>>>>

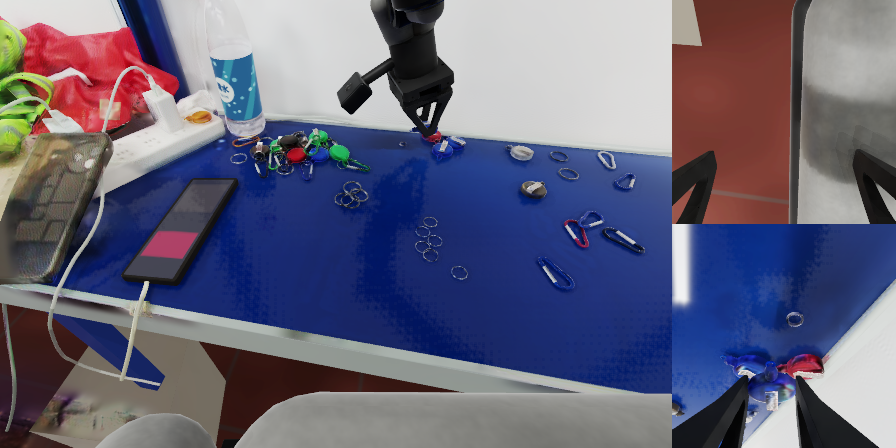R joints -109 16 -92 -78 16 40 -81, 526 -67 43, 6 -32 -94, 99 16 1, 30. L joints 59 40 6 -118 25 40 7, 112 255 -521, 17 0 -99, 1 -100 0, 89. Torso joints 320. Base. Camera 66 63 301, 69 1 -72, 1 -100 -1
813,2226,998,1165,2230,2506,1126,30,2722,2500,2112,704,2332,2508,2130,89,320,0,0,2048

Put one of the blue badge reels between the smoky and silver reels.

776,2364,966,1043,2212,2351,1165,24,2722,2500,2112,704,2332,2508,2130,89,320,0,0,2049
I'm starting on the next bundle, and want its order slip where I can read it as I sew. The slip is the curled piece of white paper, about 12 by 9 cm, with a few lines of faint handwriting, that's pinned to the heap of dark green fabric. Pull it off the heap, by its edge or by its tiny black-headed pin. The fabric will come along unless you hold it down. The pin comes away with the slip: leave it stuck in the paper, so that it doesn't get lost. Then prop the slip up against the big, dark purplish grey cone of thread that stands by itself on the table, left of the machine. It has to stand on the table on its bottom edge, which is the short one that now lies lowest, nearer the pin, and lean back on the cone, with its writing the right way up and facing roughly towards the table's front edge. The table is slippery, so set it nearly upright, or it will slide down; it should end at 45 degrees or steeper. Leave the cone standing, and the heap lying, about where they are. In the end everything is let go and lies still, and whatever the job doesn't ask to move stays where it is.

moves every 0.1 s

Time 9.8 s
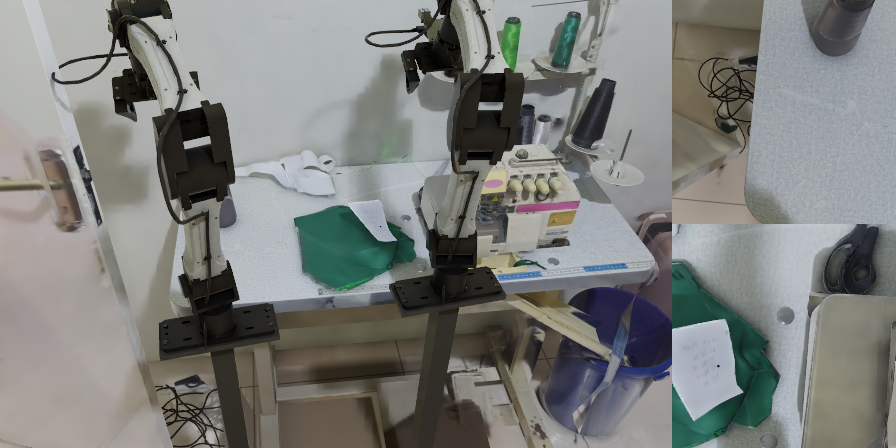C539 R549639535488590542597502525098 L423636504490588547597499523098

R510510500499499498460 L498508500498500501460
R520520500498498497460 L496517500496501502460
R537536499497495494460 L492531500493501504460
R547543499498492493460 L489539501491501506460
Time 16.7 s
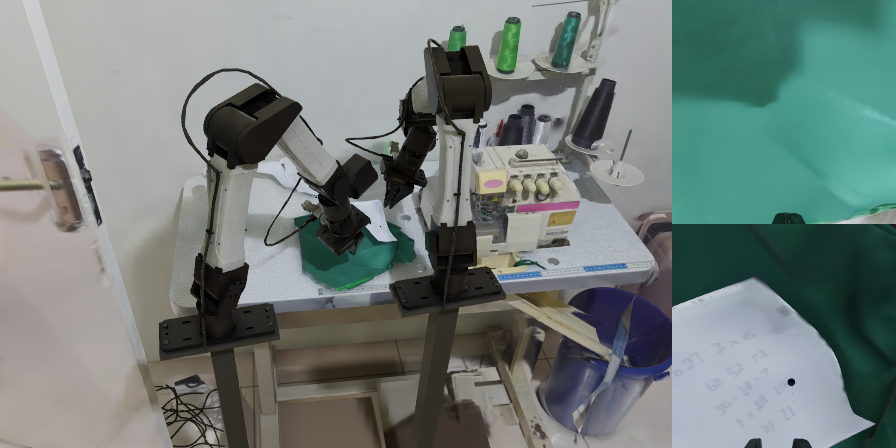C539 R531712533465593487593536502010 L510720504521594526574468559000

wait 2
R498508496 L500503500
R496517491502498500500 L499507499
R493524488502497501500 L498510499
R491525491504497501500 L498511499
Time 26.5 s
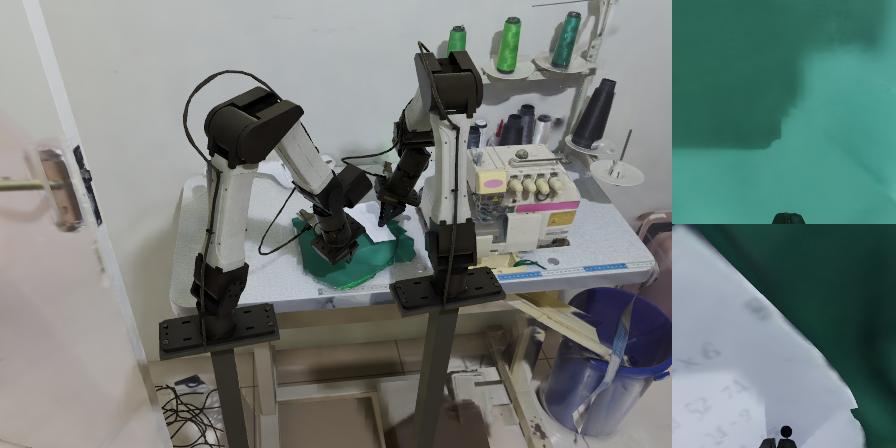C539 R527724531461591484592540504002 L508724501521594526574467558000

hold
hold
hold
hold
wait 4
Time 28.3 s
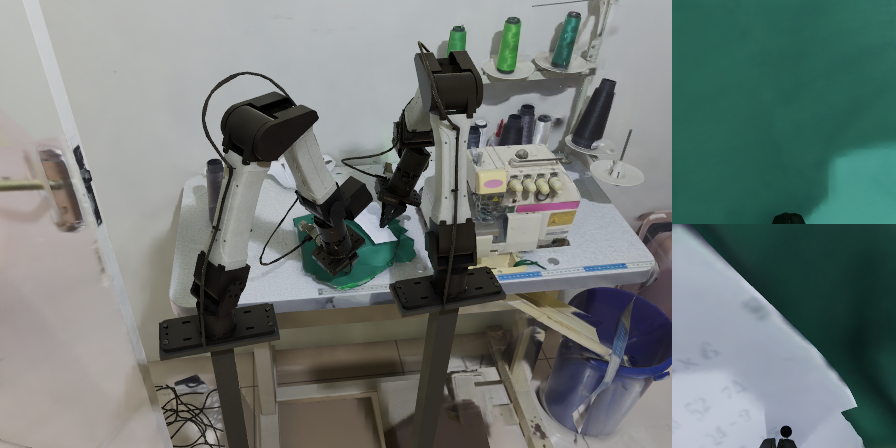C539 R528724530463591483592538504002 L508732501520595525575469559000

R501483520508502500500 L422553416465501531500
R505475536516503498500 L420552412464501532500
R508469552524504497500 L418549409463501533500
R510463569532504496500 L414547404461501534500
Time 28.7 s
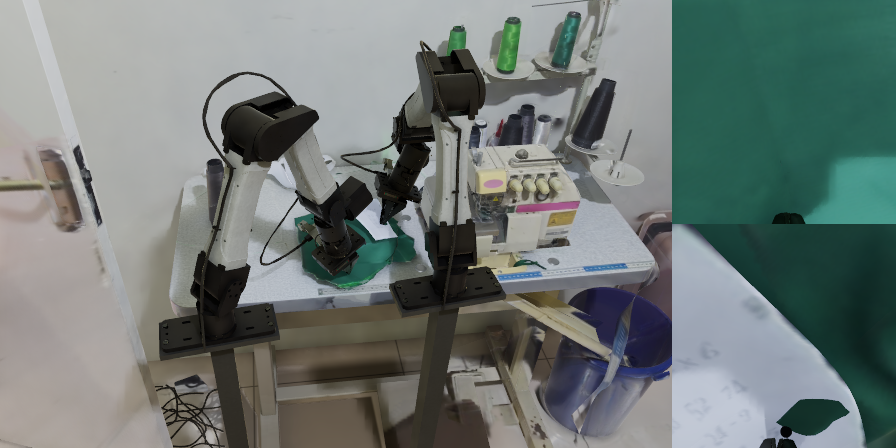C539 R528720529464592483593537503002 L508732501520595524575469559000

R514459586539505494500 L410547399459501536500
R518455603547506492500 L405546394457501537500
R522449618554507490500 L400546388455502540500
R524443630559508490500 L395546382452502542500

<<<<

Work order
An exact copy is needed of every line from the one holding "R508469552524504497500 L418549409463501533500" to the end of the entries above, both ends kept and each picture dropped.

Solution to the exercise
R508469552524504497500 L418549409463501533500
R510463569532504496500 L414547404461501534500
Time 28.7 s
C539 R528720529464592483593537503002 L508732501520595524575469559000

R514459586539505494500 L410547399459501536500
R518455603547506492500 L405546394457501537500
R522449618554507490500 L400546388455502540500
R524443630559508490500 L395546382452502542500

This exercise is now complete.